- Coordinates: 48°06′42″N 117°35′12″W﻿ / ﻿48.1117592°N 117.5866332°W
- Lake type: open lake
- Basin countries: United States
- Max. length: 1.46 mi (2.35 km)
- Max. width: 1.1 mi (1.8 km)
- Surface area: 1,146 acres (464 ha)
- Max. depth: 78 ft (24 m)
- Surface elevation: 2,482 feet (757 m)

= Deer Lake (Washington) =

Deer Lake is a lake in southeastern Stevens County in the U.S. state of Washington. The lake is part of the Colville River drainage basin in the southern Selkirk Mountains. It is approximately 12 miles southeast of Chewelah and 12 miles northwest of Deer Park. It is a popular destination for fishing, with a dozen species to catch, as well as watersports.

==Geography==
Deer Lake covers 1,146 acres in a mountainous area of southeastern Stevens County. Highway 395 runs approximately two miles to the west, with access to the lake provided by Deer Lake Road. There is public access to the lake in the southwest corner at the outlet, at Washington Department of Fish and Wildlife facility. Otherwise, the shoreline is lined with private property.

== Wildlife ==
Deer Lake in Stevens County is home to many different species of wildlife. Most abundant in Deer Lake’s waters are many different types of fish. Many species of fish in Deer Lake are stocked annually by local hatcheries.

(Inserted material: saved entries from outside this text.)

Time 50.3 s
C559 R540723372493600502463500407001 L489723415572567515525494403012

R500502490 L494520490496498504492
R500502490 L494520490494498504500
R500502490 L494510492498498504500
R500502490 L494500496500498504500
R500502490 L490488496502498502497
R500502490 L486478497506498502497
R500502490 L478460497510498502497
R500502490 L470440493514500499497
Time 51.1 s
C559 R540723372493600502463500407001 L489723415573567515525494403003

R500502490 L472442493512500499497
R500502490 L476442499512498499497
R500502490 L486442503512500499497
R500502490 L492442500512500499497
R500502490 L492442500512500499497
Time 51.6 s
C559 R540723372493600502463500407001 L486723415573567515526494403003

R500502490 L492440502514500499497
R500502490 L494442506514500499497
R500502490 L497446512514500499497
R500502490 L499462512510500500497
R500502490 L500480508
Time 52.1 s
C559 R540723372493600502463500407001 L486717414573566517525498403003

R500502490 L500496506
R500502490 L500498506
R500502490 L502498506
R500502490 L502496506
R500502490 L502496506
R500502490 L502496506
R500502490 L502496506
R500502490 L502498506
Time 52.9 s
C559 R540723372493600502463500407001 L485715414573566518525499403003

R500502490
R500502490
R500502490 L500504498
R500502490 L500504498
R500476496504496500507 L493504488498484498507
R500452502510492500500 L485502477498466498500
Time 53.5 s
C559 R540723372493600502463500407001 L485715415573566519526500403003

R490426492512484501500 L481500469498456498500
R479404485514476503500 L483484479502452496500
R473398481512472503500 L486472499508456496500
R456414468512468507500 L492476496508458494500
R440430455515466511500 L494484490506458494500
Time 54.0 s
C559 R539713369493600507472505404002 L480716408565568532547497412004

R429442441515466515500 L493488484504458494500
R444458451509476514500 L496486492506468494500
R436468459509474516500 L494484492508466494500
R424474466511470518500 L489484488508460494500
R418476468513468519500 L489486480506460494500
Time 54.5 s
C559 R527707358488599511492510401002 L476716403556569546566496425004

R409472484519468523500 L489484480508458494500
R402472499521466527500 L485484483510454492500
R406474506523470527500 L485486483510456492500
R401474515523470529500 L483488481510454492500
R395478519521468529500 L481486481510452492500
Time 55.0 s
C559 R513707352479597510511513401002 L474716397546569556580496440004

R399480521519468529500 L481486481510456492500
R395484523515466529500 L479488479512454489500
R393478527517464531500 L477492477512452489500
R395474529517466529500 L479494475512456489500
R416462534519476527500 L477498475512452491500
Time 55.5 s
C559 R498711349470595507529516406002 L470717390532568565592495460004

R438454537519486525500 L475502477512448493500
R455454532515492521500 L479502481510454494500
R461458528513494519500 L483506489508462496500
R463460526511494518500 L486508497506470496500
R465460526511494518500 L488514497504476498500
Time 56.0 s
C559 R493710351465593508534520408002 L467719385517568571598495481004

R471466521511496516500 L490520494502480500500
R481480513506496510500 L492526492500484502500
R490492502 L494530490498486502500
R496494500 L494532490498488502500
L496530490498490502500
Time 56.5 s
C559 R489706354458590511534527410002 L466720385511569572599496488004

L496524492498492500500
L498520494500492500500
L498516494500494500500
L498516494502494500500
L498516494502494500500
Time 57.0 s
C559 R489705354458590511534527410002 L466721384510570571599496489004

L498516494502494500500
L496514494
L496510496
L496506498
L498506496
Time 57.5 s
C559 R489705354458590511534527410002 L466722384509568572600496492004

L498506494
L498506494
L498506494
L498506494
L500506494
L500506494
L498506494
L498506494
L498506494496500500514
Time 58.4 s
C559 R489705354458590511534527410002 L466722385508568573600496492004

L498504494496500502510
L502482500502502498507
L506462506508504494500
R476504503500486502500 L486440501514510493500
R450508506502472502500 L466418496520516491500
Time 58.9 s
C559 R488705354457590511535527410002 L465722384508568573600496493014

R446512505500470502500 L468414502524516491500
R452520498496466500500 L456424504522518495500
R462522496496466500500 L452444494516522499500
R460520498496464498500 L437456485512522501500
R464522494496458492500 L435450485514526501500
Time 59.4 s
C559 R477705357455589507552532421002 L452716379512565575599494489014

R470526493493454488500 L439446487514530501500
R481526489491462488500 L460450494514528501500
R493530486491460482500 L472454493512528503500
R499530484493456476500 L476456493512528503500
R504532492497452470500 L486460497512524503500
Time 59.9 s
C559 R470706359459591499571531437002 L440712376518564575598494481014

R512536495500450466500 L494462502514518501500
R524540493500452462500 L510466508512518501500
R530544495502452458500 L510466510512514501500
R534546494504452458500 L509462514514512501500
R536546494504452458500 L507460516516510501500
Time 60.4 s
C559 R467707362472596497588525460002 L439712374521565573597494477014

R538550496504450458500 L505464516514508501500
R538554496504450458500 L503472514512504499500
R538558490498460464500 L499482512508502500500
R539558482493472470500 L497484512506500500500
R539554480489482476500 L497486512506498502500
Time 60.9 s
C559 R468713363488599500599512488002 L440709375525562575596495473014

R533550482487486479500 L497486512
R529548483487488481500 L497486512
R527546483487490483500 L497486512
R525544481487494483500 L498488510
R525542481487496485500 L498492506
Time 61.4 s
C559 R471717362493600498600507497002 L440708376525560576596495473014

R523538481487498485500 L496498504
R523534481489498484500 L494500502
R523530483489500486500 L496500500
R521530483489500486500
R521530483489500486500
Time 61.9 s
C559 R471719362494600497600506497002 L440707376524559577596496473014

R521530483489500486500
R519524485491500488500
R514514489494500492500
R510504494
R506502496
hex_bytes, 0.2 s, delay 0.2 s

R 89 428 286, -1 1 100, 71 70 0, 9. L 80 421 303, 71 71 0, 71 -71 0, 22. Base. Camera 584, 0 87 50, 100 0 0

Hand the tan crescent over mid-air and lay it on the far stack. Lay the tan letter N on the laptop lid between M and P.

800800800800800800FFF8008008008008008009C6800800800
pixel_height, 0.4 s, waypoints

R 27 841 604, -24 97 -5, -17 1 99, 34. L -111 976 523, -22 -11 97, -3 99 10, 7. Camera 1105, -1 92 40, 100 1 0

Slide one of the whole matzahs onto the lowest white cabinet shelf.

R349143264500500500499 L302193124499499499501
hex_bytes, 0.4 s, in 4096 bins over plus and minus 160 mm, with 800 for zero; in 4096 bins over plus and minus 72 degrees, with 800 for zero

Some of the species of fish you may find in Deer Lake include the yellow perch, rainbow trout, black crappie, smallmouth bass, pumpkinseed, and others. Other species often found in Stevens County include many different birds and mammals. Some of the species found wandering the lands and sky include the red-tailed hawk, bald eagle, and white-tailed deer.

== Fishing ==
The wide selection of fish and the legality of two-pole fishing in Deer Lake adds to its recreational appeal. On February 16th, 2024, the Washington Fish and Wildlife Commission held a web conference to discuss the restrictions regarding recreational fishing in Deer Lake. At this meeting, a motion was made that called for the open fishing season to become year-round instead of seasonal, and also called to add a limit of 5 to the amount of lake trout that can be caught in one day. This motion was unanimously passed.

== Water Quality ==
A water quality sampling was conducted on August 5th, 2024 in Deer Lake’s water. This study detected 0.304 parts per million of nitrate. This level is below the maximum contaminant level of 10 ppm (parts-per notation) and also within the State Reporting Level of 0.5 ppm. While this water was found to comply with water quality standards, there was still Nitrate contamination. These contaminants likely stemmed from runoff carrying fertilizer chemicals, septic tank leakage, and other natural erosion.